Trains, lesbians and stuffed cats

The Victorian Vision

October 11, 2002

Published to coincide with an exhibition last year at the Victoria and Albert Museum, this volume offers a centennial evaluation of the way our 19th-century predecessors provided the social and technological framework for 21st-century Britain.

It is divided into three related sections - "Society", "Technology", and "The world" - and features essays on topics including domesticity, childhood, international exhibitions, the natural world, royal patronage, gender and sexuality, politics and religion, transport and communications networks, the Victorian "new media", and the relationship between 19th-century materialism and imperialism. It is lavishly illustrated in colour, bringing into focus two comparatively neglected areas of 19th-century studies: Victorian material and popular culture.

Indeed, there is much in this volume to inform even the most wide-ranging Victorian polymath, and a breadth of historical evidence that would have appealed to many Victorians. These range from citations by Dickens and Gaskell to Paul Atterbury's breathtaking accounts of the Blue Riband races across the Atlantic, the rapid criss-crossing of Britain by the railways, and the development of London's underground network.

The book also subtly revises stereotypical ideas about the 19th century. For example, it repeatedly qualifies Edward Said's influential notion of Victorian Orientalism, with Tim Barringer emphasising how Victorian international relations were characterised as much by cultural hybridity as by rampant imperialism - a thesis demonstrated by a fascinating African sculpture of Queen Victoria - and Anna Jackson usefully differentiating British attitudes to China and Japan, and the Victorian cults of Japonisme and Chinoiserie.

It is, however, characteristic of the volume that although Said is repeatedly cited in the essays, he is not mentioned in the index.

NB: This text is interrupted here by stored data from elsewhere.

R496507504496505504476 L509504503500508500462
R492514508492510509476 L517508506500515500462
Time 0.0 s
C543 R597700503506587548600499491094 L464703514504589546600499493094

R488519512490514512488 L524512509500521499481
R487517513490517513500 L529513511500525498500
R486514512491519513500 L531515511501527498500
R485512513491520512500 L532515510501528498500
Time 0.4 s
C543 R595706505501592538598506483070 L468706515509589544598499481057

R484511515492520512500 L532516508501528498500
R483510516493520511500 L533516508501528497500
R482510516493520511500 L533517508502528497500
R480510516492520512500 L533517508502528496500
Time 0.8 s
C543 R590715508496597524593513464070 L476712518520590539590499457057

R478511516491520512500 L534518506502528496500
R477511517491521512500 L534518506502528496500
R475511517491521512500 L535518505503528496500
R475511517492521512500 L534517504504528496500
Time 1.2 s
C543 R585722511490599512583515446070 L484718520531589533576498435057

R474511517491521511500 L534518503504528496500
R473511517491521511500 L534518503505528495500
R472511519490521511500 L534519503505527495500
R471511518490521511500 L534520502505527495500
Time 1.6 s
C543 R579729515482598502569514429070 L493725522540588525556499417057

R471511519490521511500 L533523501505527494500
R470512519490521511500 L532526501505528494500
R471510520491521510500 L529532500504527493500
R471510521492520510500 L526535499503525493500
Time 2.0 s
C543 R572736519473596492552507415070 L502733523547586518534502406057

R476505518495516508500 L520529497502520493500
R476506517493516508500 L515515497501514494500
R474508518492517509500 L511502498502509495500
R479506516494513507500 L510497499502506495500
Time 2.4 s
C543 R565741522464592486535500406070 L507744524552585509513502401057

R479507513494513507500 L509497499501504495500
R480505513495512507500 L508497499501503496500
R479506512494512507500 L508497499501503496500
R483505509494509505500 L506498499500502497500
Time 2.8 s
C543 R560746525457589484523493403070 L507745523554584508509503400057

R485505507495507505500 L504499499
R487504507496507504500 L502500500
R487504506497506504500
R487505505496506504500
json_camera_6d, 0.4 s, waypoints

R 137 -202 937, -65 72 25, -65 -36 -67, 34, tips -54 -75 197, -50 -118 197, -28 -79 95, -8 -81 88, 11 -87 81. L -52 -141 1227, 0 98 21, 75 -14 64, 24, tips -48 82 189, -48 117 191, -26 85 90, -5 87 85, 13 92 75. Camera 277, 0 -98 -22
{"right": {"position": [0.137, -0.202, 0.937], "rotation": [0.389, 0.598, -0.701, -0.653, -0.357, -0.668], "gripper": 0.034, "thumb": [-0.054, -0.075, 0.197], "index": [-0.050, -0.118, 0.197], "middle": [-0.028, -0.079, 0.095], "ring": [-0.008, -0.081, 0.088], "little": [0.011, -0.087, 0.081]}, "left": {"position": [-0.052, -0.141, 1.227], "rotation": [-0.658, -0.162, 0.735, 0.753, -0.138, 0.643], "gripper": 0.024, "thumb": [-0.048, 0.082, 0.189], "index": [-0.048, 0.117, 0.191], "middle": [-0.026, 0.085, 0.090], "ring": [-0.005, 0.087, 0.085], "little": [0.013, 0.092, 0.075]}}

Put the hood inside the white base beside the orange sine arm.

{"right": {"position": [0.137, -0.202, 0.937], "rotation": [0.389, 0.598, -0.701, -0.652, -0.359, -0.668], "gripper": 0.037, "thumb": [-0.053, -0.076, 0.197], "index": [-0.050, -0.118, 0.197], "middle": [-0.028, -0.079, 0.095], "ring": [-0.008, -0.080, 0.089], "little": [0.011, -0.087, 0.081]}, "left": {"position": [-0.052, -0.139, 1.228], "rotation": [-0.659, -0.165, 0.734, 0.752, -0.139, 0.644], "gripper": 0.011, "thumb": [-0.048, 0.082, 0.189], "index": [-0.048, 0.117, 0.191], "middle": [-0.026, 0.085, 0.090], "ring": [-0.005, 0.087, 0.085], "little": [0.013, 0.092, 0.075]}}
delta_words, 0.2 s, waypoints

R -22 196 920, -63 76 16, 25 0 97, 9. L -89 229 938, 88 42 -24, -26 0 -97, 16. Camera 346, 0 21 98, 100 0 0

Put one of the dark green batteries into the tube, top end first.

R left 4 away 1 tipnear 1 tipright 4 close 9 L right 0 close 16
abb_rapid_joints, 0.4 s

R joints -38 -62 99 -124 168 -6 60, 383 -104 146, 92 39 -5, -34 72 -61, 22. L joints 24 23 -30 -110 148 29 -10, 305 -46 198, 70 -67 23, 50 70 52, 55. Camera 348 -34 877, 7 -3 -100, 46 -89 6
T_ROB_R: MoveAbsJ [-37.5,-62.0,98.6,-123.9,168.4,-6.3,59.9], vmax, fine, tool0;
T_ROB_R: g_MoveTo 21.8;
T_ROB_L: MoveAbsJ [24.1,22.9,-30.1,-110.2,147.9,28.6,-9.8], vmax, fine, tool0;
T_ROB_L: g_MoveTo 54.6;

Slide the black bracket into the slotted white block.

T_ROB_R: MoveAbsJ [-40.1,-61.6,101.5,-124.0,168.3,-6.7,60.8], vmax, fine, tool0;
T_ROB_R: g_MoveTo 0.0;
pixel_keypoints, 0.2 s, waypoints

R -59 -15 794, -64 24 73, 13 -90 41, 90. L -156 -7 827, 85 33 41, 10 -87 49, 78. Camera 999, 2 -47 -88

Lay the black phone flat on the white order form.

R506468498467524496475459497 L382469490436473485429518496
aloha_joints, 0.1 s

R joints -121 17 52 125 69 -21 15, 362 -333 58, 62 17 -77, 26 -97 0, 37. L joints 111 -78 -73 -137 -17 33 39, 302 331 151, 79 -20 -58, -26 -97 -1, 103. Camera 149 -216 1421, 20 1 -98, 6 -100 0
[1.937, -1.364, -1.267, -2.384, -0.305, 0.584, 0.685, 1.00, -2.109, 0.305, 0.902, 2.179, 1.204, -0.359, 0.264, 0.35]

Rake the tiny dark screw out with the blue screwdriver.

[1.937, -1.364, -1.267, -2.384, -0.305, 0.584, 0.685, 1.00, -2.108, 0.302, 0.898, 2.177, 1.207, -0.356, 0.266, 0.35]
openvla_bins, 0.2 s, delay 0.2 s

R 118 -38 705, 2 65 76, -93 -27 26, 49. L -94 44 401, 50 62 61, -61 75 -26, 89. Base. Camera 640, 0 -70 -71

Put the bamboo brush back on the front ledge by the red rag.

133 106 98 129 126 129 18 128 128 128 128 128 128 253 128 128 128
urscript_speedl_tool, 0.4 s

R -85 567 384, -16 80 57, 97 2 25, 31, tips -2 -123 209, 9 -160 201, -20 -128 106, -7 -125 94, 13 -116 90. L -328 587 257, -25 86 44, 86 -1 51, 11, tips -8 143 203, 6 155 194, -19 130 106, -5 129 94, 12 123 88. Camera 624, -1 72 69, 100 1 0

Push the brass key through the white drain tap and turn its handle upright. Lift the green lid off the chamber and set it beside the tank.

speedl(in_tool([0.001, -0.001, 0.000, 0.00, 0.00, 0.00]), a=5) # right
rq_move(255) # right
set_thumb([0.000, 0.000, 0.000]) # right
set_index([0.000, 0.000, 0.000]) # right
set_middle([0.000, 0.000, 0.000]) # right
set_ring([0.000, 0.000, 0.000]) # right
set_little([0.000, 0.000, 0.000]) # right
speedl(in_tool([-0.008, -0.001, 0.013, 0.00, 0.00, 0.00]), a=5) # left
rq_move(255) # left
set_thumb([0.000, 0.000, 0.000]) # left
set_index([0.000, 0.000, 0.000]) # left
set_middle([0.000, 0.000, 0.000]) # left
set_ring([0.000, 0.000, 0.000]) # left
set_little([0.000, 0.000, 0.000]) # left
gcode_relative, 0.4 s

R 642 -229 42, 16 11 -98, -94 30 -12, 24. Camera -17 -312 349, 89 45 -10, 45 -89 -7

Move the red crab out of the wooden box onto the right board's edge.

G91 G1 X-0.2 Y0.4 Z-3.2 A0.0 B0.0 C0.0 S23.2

Those interested in the Victorian sculptor Alfred Gilbert will also find that only one of the four index references is accurate.

While the volume has detail and breadth enough to satisfy lovers of baggy 19th-century fiction, contemporary historians might be less satisfied. Those interested in women's history will baulk at the way in which the introduction only acknowledges that there were some "women visionaries too" after providing a Carlylean list of exclusively male sages.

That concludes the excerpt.